Two Conservative politicians elected by Dorset voters are among those urging for a referendum on a controversial EU reform treaty.
Neil Parish, European parliament minister for the South West with primary responsibility for Dorset, and Sir John Butterfill, MP for Bournemouth West, have both spoken in support of a public vote on the EU reform treaty – or Lisbon Treaty as it is formally called.
The treaty replaces the failed European Constitution of 2005, on which the Government had promised a referendum.
“Mr Parish believes that it is a disgrace that the British people are being denied a referendum by Gordon Brown as it was an election manifesto promise by the Labour Party”, said Dan Dalton, a political assistant to Mr Parish.
Sir John Butterfill similarly said: “Together with my Conservative colleagues, I feel very strongly that the Government should hold a referendum on the new EU Treaty (…) in the modern world, where people want power and control over their lives, to deny them a referendum is a denial of democracy.”

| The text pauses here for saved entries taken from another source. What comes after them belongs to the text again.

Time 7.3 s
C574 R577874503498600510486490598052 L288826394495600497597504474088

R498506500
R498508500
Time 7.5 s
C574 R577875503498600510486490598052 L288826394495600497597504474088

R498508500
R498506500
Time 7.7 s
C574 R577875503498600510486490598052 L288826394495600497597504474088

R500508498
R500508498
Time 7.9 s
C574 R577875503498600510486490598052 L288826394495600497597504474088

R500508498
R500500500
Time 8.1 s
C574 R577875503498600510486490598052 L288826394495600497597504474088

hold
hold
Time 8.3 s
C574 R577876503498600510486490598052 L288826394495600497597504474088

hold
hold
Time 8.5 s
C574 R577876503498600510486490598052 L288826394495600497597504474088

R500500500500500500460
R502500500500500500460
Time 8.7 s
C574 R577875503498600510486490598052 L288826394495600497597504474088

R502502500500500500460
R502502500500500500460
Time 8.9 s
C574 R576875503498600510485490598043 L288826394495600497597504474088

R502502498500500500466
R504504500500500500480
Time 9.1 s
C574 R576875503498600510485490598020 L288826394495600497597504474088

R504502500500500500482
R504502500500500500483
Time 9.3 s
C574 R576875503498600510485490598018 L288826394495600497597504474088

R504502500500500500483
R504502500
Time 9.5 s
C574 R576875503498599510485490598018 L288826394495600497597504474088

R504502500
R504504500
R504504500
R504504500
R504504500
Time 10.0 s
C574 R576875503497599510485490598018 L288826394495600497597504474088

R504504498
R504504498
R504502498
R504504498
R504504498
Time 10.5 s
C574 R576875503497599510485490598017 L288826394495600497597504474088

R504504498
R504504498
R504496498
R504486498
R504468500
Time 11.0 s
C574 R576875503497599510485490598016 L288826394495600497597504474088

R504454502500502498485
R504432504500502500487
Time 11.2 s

Yet many ministers are arguing there is no need because the treaty only amends the existing EU Constitution rather than making a new one.
Leader of the Liberal Democrats Nick Clegg announced yesterday that his party would vote against a referendum on the Lisbon treaty, saving it for whether the UK should be in the EU at all.
What the treaty would really mean for Europe and the UK, let alone Dorset, is not clear.
Mr Dalton said that people in Dorset “can expect to see an EU representative representing Britain in the UN Security Council at times, they can expect to see an EU President and what is in effect a Foreign Secretary speaking on their behalf on international relations.”
On Labour’s website, Europe minister Jim Murphy argued that it would speed up international aid, help tackle climate change and enshrine the rights of children.